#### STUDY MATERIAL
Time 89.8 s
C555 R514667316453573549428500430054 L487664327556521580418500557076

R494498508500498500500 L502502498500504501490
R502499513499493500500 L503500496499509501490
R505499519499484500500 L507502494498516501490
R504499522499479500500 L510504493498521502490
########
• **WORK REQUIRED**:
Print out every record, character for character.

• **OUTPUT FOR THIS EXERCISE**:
Time 89.8 s
C555 R514667316453573549428500430054 L487664327556521580418500557076

R494498508500498500500 L502502498500504501490
R502499513499493500500 L503500496499509501490
R505499519499484500500 L507502494498516501490
R504499522499479500500 L510504493498521502490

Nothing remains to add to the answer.